Gaussian mixture Taylor approximations of risk measures constrained by PDEs with Gaussian random field inputs

Abstract: This work considers the computation of risk measures for quantities of interest governed by PDEs with Gaussian random field parameters using Taylor approximations. While efficient, Taylor approximations are local to the point of expansion, and hence may degrade in accuracy when the variances of the input parameters are large. To address this challenge, we approximate the underlying Gaussian measure by a mixture of Gaussians with reduced variance in a dominant direction of parameter space. Taylor approximations are constructed at the means of each Gaussian mixture component, which are then combined to approximate the risk measures. The formulation is presented in the setting of infinite-dimensional Gaussian random parameters for risk measures including the mean, variance, and conditional value-at-risk. We also provide detailed analysis of the approximations errors arising from two sources: the Gaussian mixture approximation and the Taylor approximations. Numerical experiments are conducted for a semilinear advection-diffusion-reaction equation with a random diffusion coefficient field and for the Helmholtz equation with a random wave speed field.
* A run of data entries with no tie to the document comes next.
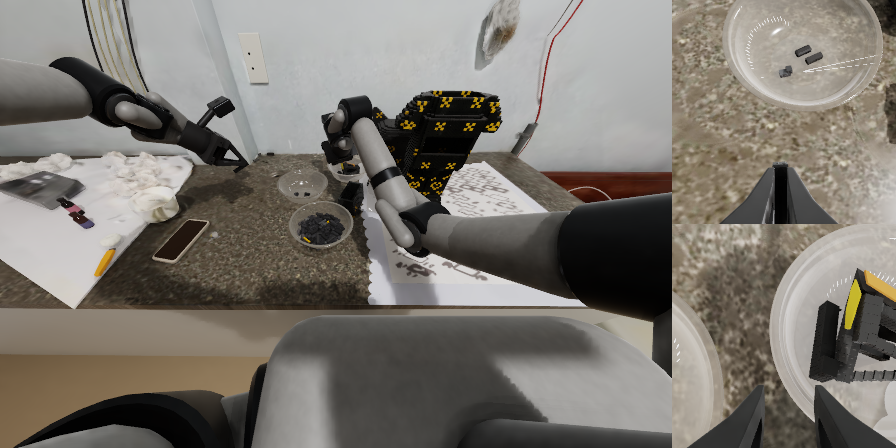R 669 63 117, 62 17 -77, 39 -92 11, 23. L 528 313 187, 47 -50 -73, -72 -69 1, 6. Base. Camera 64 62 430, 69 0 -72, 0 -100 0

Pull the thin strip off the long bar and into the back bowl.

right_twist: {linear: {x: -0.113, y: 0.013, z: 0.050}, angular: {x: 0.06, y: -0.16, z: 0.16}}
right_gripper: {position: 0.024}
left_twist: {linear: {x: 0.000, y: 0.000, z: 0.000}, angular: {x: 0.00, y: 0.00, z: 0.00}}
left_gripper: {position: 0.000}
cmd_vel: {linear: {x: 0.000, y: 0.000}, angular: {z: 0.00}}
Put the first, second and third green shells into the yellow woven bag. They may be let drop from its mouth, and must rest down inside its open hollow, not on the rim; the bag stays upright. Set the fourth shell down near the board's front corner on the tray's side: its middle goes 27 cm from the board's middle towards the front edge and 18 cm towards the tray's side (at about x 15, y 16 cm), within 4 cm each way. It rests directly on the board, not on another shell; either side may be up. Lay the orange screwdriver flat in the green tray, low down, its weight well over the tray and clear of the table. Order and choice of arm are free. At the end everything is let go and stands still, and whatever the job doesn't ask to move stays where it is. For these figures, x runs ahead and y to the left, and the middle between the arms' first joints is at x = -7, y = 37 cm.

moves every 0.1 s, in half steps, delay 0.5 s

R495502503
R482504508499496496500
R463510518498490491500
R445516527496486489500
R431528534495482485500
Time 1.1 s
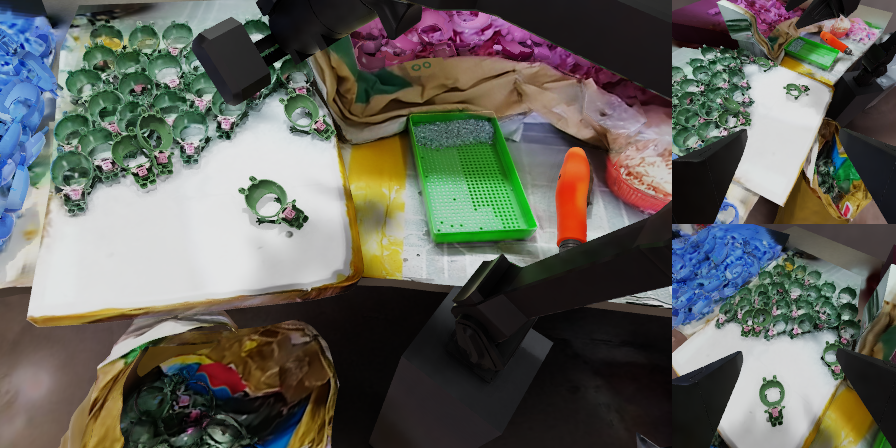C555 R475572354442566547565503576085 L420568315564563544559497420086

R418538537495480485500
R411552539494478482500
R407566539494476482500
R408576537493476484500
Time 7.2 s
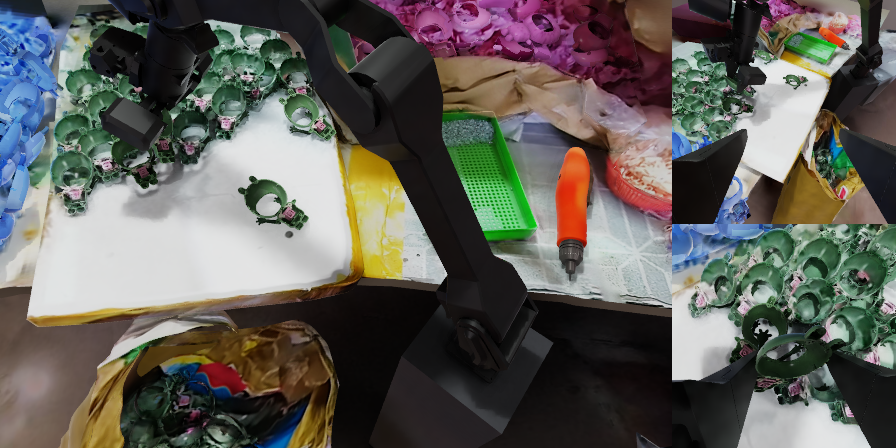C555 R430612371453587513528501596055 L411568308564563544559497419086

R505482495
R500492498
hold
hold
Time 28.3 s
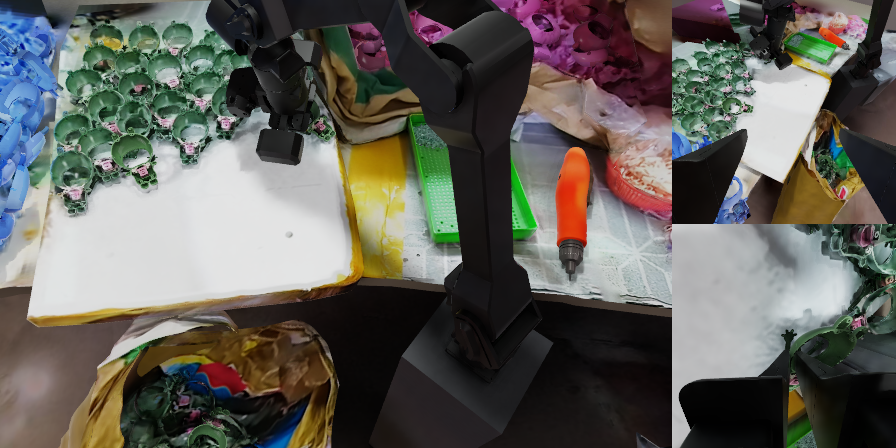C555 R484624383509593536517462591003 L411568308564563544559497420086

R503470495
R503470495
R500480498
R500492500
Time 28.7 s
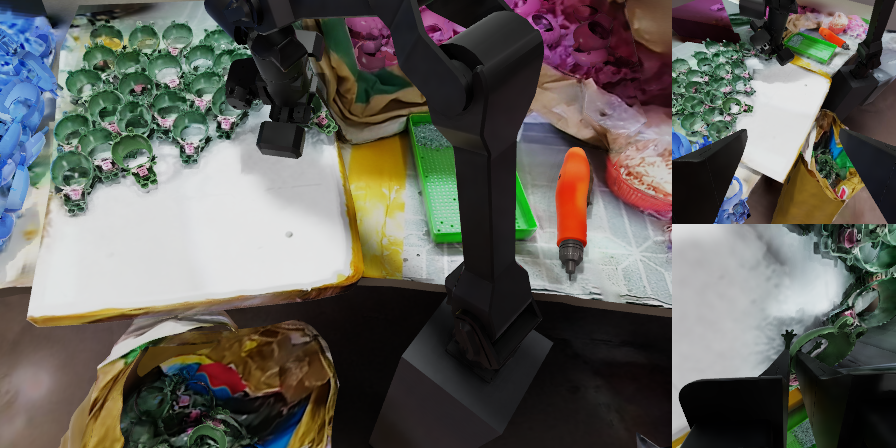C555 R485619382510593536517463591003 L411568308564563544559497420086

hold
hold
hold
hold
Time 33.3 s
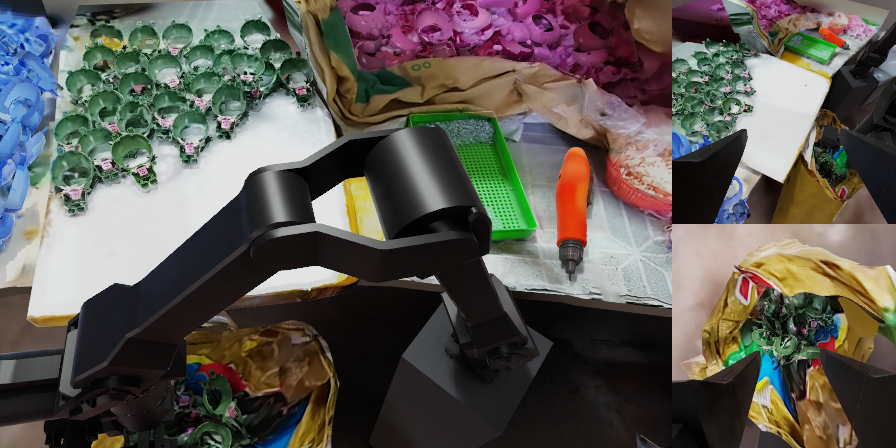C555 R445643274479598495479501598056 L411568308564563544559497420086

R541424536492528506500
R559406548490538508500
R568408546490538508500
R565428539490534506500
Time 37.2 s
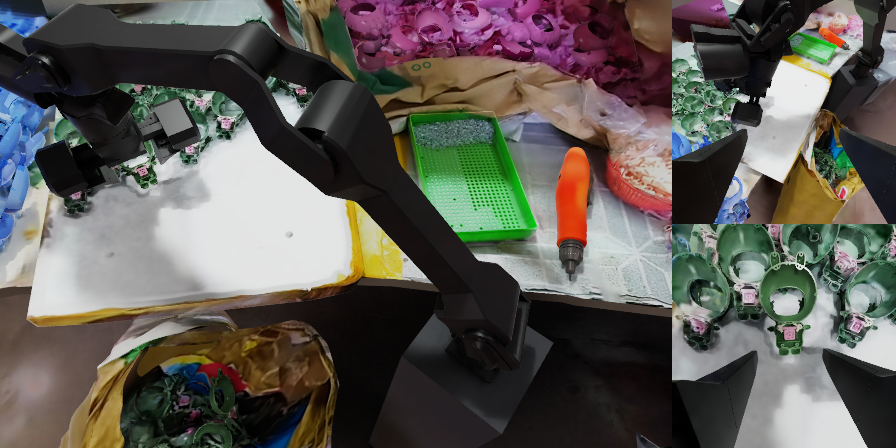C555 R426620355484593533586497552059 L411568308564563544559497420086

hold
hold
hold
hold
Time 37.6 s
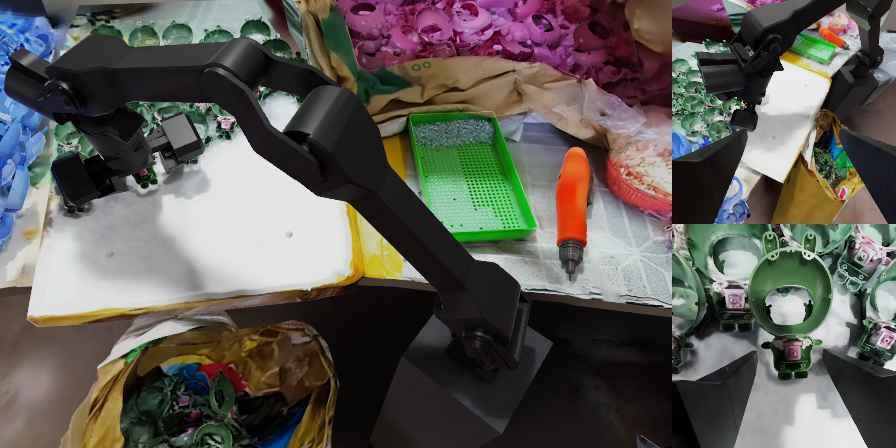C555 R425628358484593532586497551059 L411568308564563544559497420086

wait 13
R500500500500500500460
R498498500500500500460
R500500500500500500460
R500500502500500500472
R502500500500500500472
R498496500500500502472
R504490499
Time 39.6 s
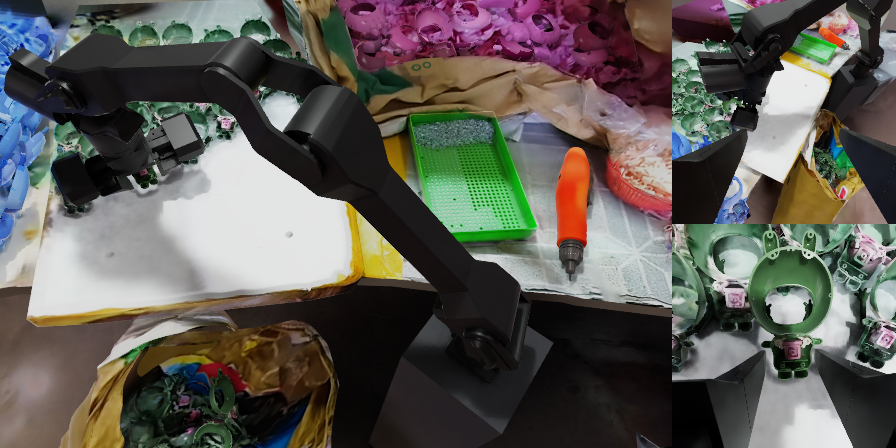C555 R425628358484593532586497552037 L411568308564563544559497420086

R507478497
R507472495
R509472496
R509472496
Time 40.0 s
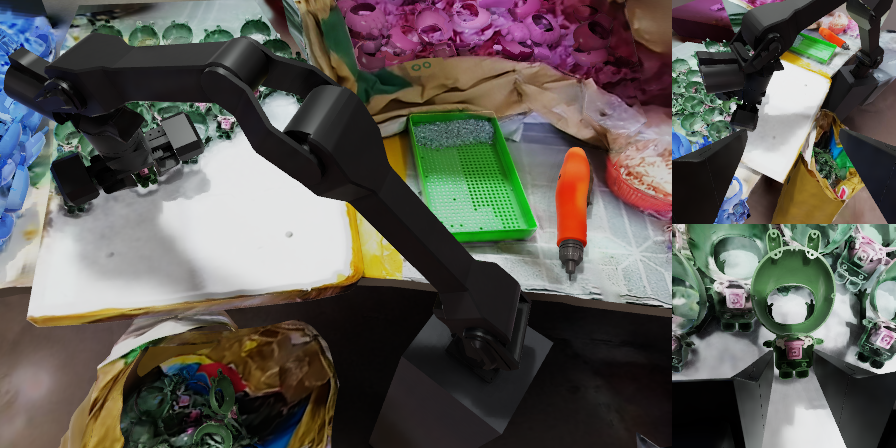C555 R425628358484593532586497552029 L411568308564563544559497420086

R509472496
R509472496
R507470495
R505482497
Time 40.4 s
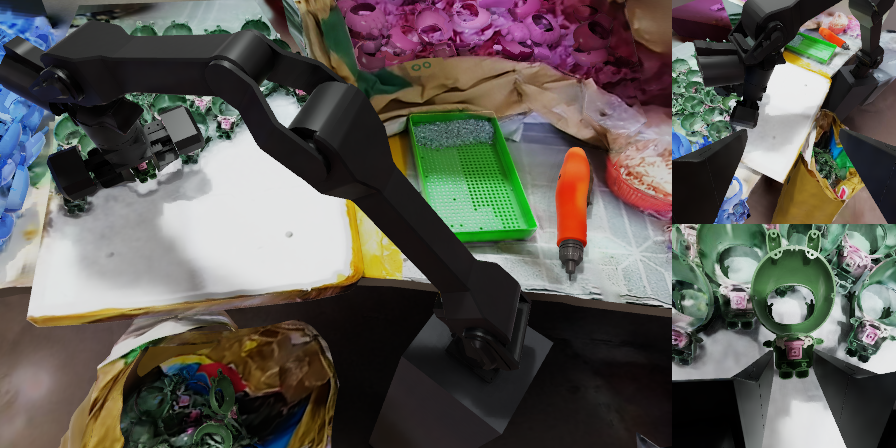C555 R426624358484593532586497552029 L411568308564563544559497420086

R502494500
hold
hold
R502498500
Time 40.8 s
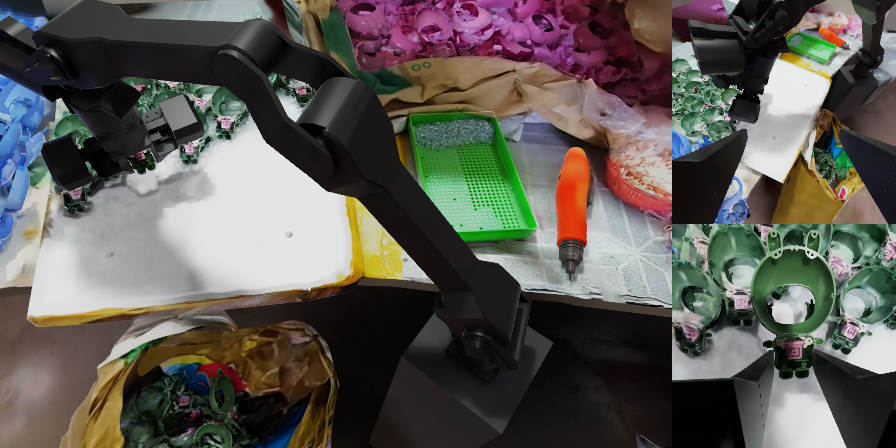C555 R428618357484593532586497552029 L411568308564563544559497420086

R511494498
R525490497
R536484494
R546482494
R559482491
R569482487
For these examples, the proposed approximation strategy can achieve less than $1\%$ relative error in estimating CVaR with only $\mathcal{O}(10)$ state PDE solves, which is comparable to a standard Monte Carlo estimate with $\mathcal{O}(10^4)$ samples, thus achieving significant reduction in computational cost. The proposed method can therefore serve as a way to rapidly and accurately estimate risk measures under limited computational budgets.